How Operators and Extractors Work Under-the-Hook
A technical deep-dive on how the Airflow OSS and OpenLineage OSS projects interact.
Overview
Airflow Operators and OpenLineage Extractors have a specific, if quirky, way of working together. Recently, the way they work together has seen a bit of an overhaul, and the new SQL Check Extractors added a new and unique way that the extractors work and interact with operators. In this blog, we'll demystify these relationships.
Note: This blog post describes the relationships of the operators and extractors only for Airflow>=2.3
and OpenLineage>=0.12.0
.
Integration
The Operator and the Extractor
Some quick definitions are in order before we continue.
The Airflow Operator defines a task, which is the unit of work in Airflow. All operators inherit from the BaseOperator
, and in addition to taking the arguments of the BaseOperator
, they can take arguments specific to the kind of task they are going to perform, such as a specific conn_id
to connect to a datasource or a dictionary of checks to perform on that datasource.
The OpenLineage Extractor is somewhat analogous to the Airflow Operator: it is a unit of work in OpenLineage, which takes the relevant input and output data from an operator, creates OpenLineage data facets, and sends those facets to be displayed in Marquez or Datakin. Each extractor maps to a specific set of operators via the get_operator_classnames()
class method. The extractors all inherit from a BaseExtractor
, which defines a few abstract methods, importantly execute()
and execute_on_complete()
.
Briefly, the two other major OpenLineage constructs in this story are the ExtractorManager
, which is responsible for identifying the correct extractor to use, and the Listener
, which is the connecting piece between OpenLineage and Airflow.
Interplay
Next, we'll walk through what happens when an Airflow instance with OpenLineage support runs a DAG, and how that operator data makes it to the Marquez or Datakin UI.
First, a DAG is born. When the DAG is run, the scheduler runs the operators in order by calling their execute()
method. This is the first time the OpenLineage Listener
responds. Triggered by the execute()
event, it calls the Manager
, which identifies the correct extractor based on the task_id
. Then the Extractor
's execute()
method is run, potentially returning lineage data in the form of a metadata object. When the operator is done--either succeeded or failed--, the Listener
calls the Manager
again, and this time the Manager
triggers the Extractor
's execute_on_complete()
method, which may also return metadata based on the result of the task. The metadata object is then sent to Marquez or Datakin, where the data is displayed.
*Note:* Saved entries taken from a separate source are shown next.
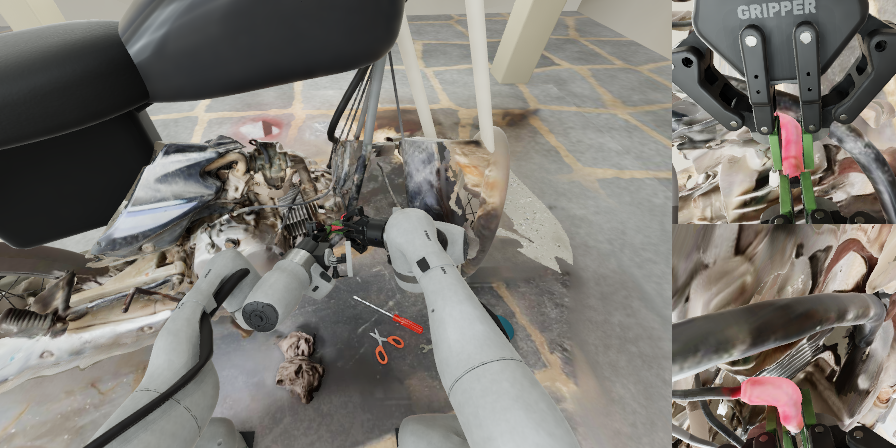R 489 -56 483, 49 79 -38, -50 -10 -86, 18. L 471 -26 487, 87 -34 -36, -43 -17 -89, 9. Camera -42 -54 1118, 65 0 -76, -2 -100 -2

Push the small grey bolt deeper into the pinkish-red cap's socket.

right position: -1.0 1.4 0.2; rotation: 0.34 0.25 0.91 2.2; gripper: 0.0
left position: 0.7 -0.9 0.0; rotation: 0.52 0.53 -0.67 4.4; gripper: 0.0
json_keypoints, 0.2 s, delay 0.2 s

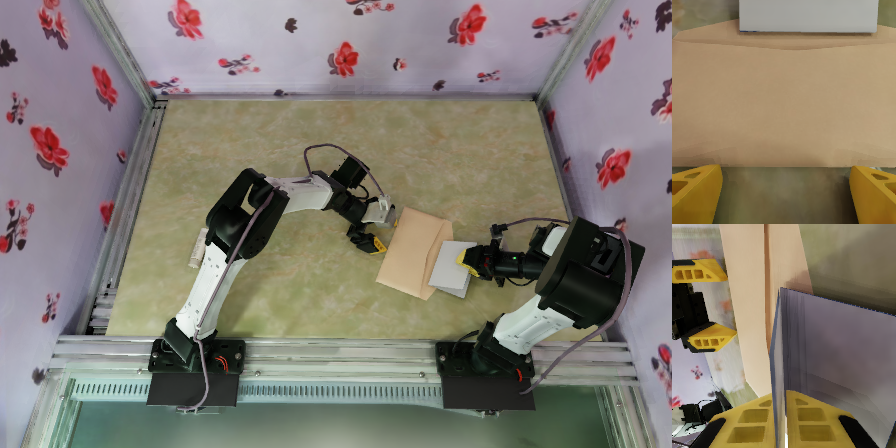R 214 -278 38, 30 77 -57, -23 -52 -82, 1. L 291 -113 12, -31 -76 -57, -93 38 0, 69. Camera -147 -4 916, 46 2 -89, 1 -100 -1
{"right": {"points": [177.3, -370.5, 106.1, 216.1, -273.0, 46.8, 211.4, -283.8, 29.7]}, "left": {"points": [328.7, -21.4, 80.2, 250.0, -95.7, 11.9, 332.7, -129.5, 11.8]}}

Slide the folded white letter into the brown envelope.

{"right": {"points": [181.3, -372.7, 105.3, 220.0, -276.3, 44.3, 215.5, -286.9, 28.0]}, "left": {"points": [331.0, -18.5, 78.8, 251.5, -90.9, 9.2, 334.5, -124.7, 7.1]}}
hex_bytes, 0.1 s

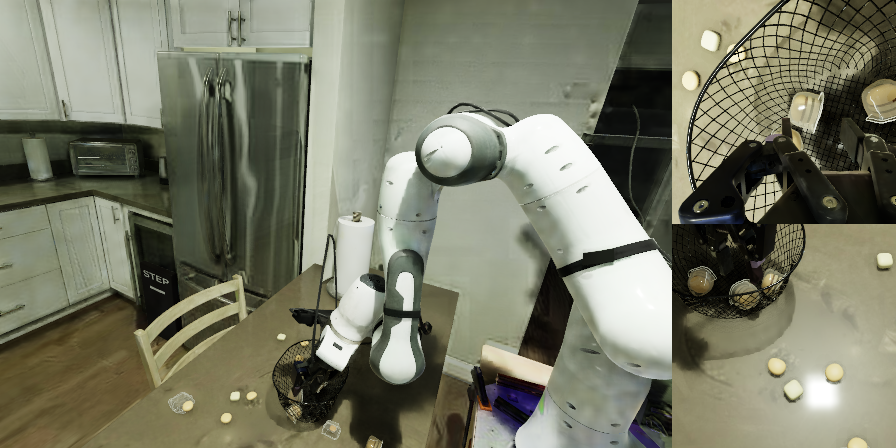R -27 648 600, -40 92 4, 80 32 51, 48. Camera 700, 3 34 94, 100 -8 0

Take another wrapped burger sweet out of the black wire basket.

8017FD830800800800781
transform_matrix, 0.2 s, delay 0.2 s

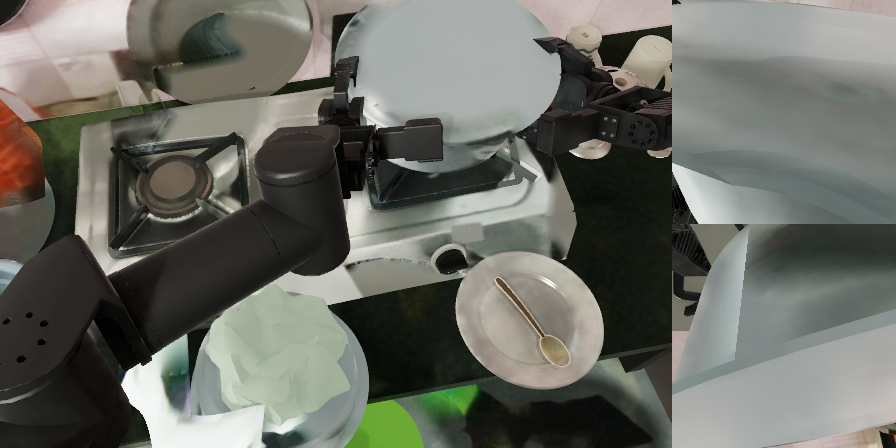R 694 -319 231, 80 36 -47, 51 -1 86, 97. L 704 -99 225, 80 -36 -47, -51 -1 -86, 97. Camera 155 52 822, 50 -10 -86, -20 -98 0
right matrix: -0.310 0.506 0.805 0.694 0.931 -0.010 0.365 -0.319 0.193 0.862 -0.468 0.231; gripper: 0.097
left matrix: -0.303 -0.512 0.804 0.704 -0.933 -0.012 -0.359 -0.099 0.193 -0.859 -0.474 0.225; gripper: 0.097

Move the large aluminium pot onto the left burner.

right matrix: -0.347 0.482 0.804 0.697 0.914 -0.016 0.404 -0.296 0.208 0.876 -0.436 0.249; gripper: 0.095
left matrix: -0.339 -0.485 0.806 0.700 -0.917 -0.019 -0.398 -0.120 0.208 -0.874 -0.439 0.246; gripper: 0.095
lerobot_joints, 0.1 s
SQL Check Operators/Extractors
The SQLCheckOperators
and SQLCheckExtractors
work slightly differently than the interplay outlined above. The biggest difference is that the SQLCheckExtractors
all inherit from a BaseSqlCheckExtractor
, which in turn dynamically inherits from the appropriate extractor at run time. The appropriate extractor is always some existing SQL database extractor. The BaseSqlCheckExtractor
itself only implements the extract_on_complete()
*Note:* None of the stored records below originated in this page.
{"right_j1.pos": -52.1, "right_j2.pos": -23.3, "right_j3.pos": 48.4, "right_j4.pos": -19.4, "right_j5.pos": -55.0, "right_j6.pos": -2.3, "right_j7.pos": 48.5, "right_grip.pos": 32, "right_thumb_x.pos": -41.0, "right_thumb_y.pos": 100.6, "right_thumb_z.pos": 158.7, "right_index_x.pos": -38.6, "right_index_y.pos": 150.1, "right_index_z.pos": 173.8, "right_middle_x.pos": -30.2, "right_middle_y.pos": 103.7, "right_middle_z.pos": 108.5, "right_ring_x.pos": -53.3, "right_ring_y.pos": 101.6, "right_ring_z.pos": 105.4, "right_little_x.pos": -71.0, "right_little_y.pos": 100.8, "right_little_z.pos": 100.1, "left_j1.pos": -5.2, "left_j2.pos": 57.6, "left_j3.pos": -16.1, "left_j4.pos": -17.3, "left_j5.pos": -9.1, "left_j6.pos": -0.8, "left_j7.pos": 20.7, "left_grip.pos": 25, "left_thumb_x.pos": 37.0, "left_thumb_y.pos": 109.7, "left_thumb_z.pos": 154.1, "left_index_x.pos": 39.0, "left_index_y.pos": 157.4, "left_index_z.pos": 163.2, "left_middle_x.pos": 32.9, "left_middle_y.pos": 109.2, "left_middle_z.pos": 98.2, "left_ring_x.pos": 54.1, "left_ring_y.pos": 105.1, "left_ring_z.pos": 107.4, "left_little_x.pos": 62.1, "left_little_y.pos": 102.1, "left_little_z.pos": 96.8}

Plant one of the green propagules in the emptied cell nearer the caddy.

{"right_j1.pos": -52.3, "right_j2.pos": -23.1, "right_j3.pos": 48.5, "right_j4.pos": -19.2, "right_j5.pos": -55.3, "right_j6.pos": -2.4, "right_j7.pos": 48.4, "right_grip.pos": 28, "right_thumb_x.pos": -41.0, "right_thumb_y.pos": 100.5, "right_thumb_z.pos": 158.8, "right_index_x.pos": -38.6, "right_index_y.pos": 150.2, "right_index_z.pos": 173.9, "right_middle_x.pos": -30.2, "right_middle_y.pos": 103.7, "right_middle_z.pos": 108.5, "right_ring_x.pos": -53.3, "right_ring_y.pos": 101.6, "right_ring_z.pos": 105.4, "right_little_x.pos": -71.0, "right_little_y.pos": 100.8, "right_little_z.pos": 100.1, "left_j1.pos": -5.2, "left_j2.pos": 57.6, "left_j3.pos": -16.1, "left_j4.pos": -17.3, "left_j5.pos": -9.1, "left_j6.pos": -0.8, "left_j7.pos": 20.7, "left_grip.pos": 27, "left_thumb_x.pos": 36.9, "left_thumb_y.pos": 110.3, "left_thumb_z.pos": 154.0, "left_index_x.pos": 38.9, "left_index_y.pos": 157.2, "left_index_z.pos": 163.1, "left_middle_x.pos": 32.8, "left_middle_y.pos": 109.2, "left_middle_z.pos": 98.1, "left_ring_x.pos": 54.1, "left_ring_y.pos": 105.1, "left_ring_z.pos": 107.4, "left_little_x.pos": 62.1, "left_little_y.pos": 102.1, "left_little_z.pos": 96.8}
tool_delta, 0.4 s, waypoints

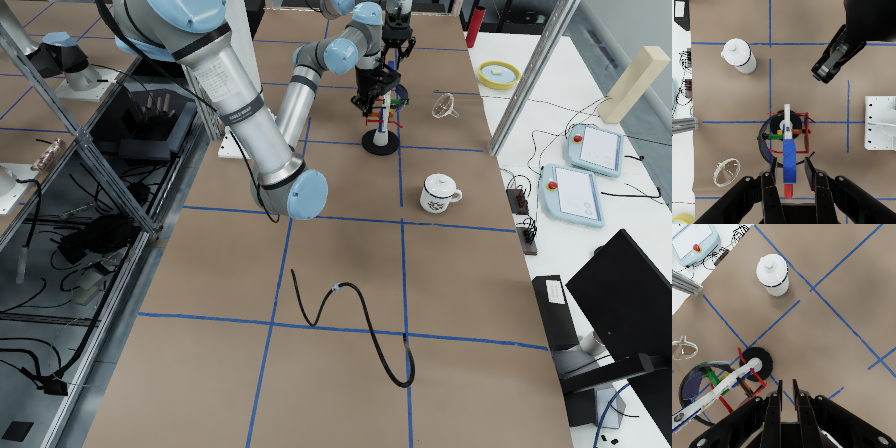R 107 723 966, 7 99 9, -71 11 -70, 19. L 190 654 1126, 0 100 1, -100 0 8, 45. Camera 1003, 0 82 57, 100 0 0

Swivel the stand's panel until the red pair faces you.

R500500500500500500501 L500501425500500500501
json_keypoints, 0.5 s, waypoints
method by determining whether the super class’s extract()
or extract_on_complete()
method should be run to gather metadata. The _get_input_facets()
methods are all implemented by the particular check extractors, and are called in the super class’s extract()
or extract_on_complete()
method.
The dynamic inheritance is done by defining the SQLCheckExtractors
inside the get_check_extractors()
function that takes a class as a parameter and passes that class to the constructor of the BaseSqlCheckExtractor
. When a SQLCheckOperator
is run, and the Manager
searches for the correct extractor to use, it calls instantiate_abstract_extractors()
with the given task instance.
In this function, the task instance is used to find the correct extractor that will be the superclass of the BaseSqlCheckOperator
. To do this, the function uses a set of hard-coded operator names whose extractors will dynamically inherit from the found superclass. Currently, this list is the set of SQLCheckOperator
s, which corresponds to a dictionary of extractor keys and conn_type
values. The given task’s class name is checked against the set of operator names, and if it is in the set, a loop compares the existing extractor’s corresponding conn_type
from the aforementioned dictionary to the given task instance’s conn_type
retrieved from Airflow connections. If there’s a match, the get_check_extractors()
method is called with the matched extractor, instantiating all the operators with the correct superclass.
The SQLCheckExtractors
only rely on the extract_on_complete()
method, as the values needed from the operators, i.e. the results of the query and the success or failures of the checks, are only available after the operator completes.